The cloud-based, software-only medical device uses deep learning to spot and highlight findings associated with Aortic Atherosclerosis and Aortic Ectasia
The output of FDA-cleared Aorta-CAD software. (Credit: PR Newswire/Imagen Technologies)
Imagen Technologies, an American medical technology firm, has received the US Food and Drug Administration 510(k) clearance for Aorta-CAD, its computer-assisted detection (CADe) device.

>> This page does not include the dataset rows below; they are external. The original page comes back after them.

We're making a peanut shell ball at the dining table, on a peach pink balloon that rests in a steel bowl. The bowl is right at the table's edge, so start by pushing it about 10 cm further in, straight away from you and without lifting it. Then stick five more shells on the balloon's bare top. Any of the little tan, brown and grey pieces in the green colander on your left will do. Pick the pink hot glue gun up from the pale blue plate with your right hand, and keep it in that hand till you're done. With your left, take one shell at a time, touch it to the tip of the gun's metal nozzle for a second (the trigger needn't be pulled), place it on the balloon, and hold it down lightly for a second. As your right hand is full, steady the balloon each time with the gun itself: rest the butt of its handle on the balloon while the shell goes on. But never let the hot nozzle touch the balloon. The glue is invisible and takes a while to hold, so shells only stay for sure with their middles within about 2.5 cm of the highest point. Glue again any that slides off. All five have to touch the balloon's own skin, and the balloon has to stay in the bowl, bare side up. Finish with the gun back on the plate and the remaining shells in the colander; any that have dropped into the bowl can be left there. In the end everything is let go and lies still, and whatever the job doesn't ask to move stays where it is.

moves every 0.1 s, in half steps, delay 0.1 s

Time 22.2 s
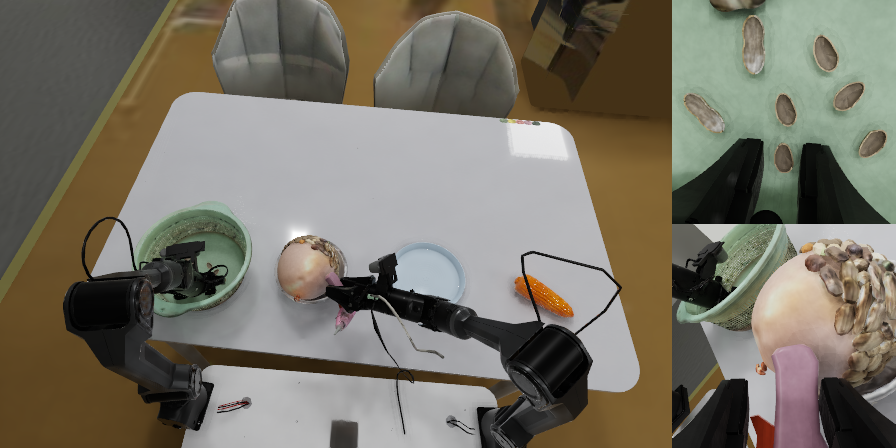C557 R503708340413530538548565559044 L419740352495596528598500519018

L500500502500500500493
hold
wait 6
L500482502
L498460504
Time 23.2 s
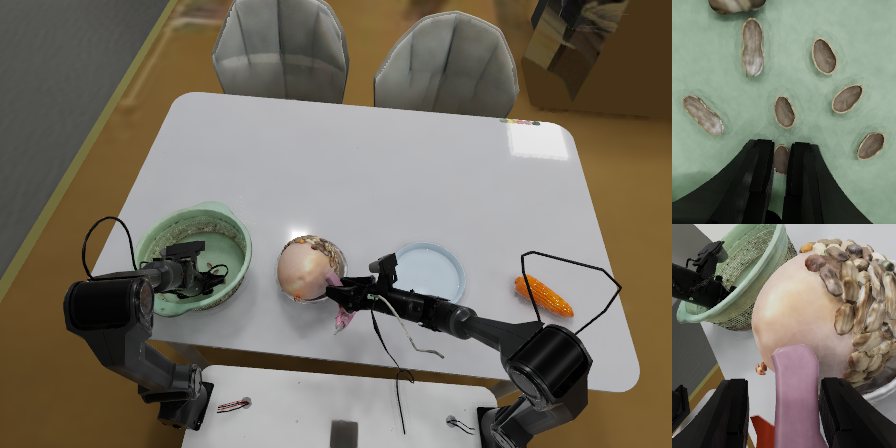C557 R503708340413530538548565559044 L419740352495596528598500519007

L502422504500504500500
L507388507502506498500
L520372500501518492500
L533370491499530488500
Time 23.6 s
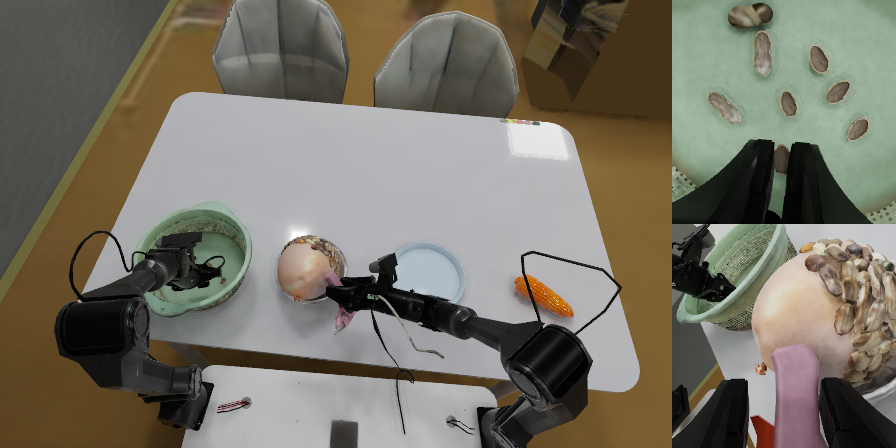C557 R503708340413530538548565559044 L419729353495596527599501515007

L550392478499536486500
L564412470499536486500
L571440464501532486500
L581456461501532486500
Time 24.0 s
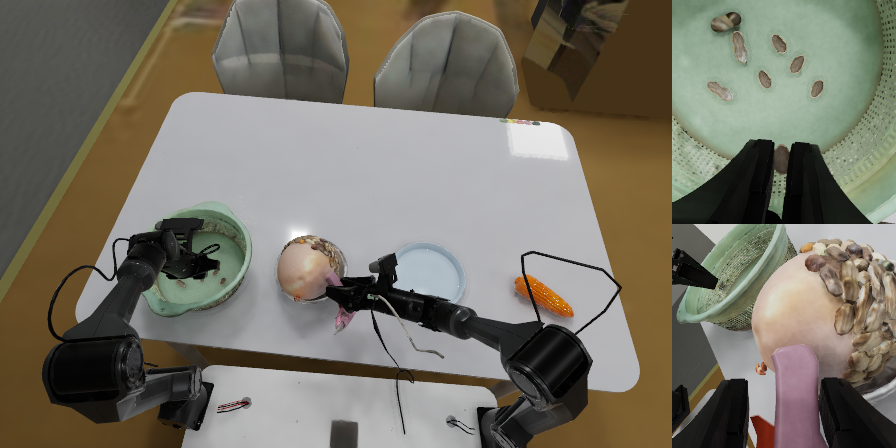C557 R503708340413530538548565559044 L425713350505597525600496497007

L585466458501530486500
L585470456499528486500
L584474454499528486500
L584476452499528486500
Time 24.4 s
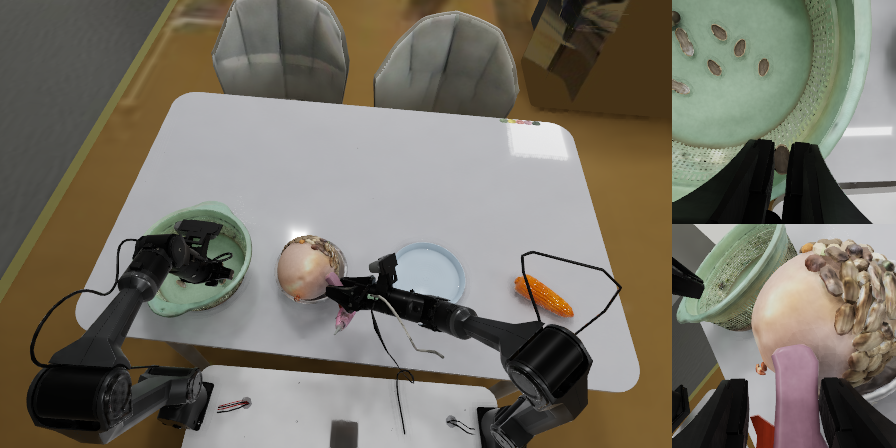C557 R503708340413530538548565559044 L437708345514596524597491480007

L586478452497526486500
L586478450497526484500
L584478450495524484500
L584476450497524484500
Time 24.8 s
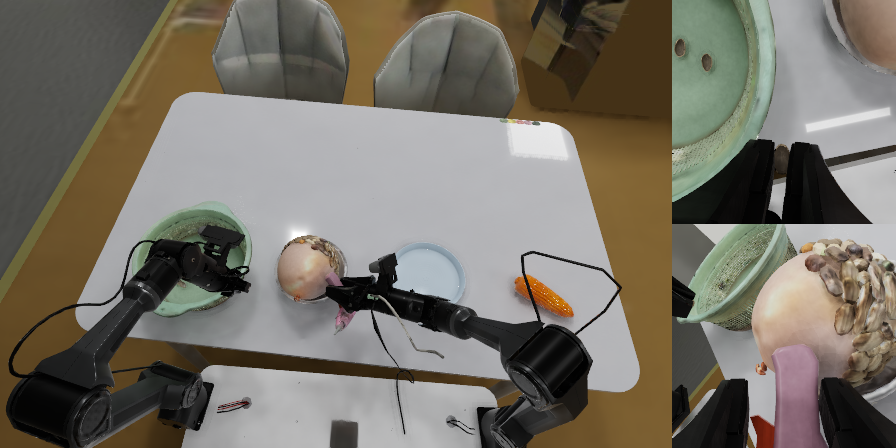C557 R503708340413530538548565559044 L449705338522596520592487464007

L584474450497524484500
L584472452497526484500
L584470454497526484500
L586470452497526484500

The cloud-based software-only medical device is designed to aid physicians in detecting findings on chest X-rays that indicate Aortic Ectasia and Aortic Atherosclerosis. For this, Aorta-CAD is said to use deep learning.
According to Imagen Technologies, the device is part of its Diagnostics as a Service (DaaS) platform. It is intended to help any chest X-ray-reading physician, including radiologists and primary care physicians (PCPs).
Aorta-CAD marks the fourth FDA clearance for the medical technology firm.
Imagen Technologies expects the addition of the newly approved device to its DaaS platform to help in earlier and better detection and treatment of chronic diseases.
Additionally, the Aorta-CAD device could help to identify previously undiagnosed chronic ailments, enhance the quality of life for patients, and lower overall healthcare costs.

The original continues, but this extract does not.